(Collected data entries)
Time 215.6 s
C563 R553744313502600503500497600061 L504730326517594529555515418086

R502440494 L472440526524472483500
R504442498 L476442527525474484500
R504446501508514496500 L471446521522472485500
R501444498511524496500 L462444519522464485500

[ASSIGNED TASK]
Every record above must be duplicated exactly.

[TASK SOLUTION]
Time 215.6 s
C563 R553744313502600503500497600061 L504730326517594529555515418086

R502440494 L472440526524472483500
R504442498 L476442527525474484500
R504446501508514496500 L471446521522472485500
R501444498511524496500 L462444519522464485500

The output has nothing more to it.